世界経済評論IMPACT(世界経済評論インパクト)

No.553

西のダボス,東の白馬:白馬会議の夢

市川 周

(白馬会議運営委員会 事務局代表)

2015.12.07

 1953年に創刊された『世界経済評論』は発行母体であった世界経済研究協会の解散(15年7月)により本年1/2月号をもって「終刊」となったが,年内に復刊号が再登場することになった。一方,同協会が8年前に創設した白馬会議も協会からスピンアウトした白馬会議運営委員会によって去る11月14−15日,第8回が開催された。このWEBコラム「世界経済評論IMPACT」も含め旧世界経済評論の知的アセットは全て生き残ることになった。「世界経済評論精神」の歴史的使命が未だ終わってないという証左のような気がする。

 さて8回目を迎えた白馬会議だが,今回の参加者数は70名を上回り,その内,東京,関西等からの宿泊参加者は50名を超えた。いずれも「新記録」である。「西のダボス,東の白馬」と勇ましい掛け声で始めた白馬会議ではあったが,三日坊主ならぬ三年坊主で終わってしまうのではないかという不安を引きずりながら,毎回毎回をなんとかこなして来た言いだしっぺの私としては,「白馬会議とは何か?」改めて神妙に問いかけたくなった。
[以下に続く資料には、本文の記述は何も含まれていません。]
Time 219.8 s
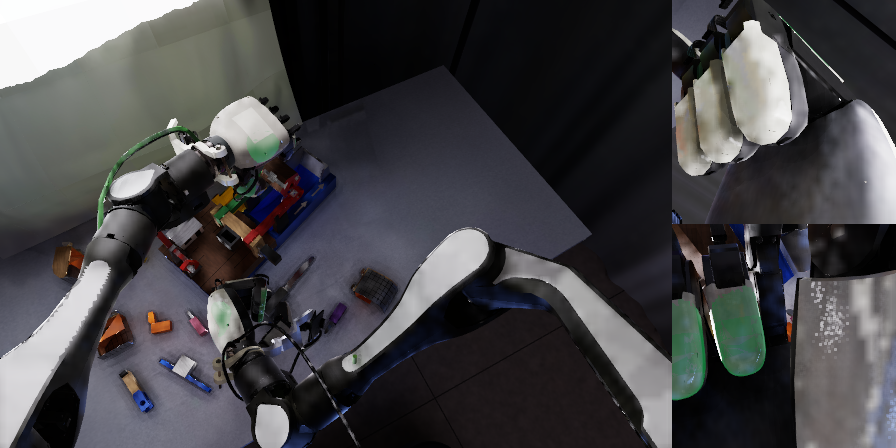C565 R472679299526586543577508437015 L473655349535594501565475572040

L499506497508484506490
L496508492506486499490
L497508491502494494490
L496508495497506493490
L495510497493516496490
 白馬会議にはいくつか注目すべき特徴がある。先ずは堂々たるニッポン至上主義。過去8回の開催テーマを振り返ると,「2009年の世界と日本の針路」「2010年の世界と日本の針路」「失われた20年を脱却せよ!」「再起動せよニッポン!」「問いつめ直せ!日本の立ち位置」「起死回生!ニッポン」「21世紀世界と日本の挑戦」「“戦後70年”後の日本を問う!」と,「ニッポン」オンパレードだ。これではどう転んでもダボス会議の向こうを張るというノリではない。スイス・ダボス村での会議では欧米を中心に世界各国から2000人以上の産官学のトップリーダーが集まって来て,まさに世界戦略を巡る知的駆け引きを展開するが,白馬会議は何処まで行っても日本人参加者中心の「FOR JAPAN」論議である。

 私は最近,それはそれでいいと考えるようになった。長野県白馬に様々な舞台で活動する「志ある知的日本人」が年1回集まって来て,「世界における日本の針路」について意見をたたかわせる。こういうタッチの知的集まりが毎年,黙々と続けられているケースは国内見渡しても稀有ではないか。それもダボス会議の本場アルプスに負けない「北アルプス」を仰ぎながら議論をするという妙なこだわりを持ってである。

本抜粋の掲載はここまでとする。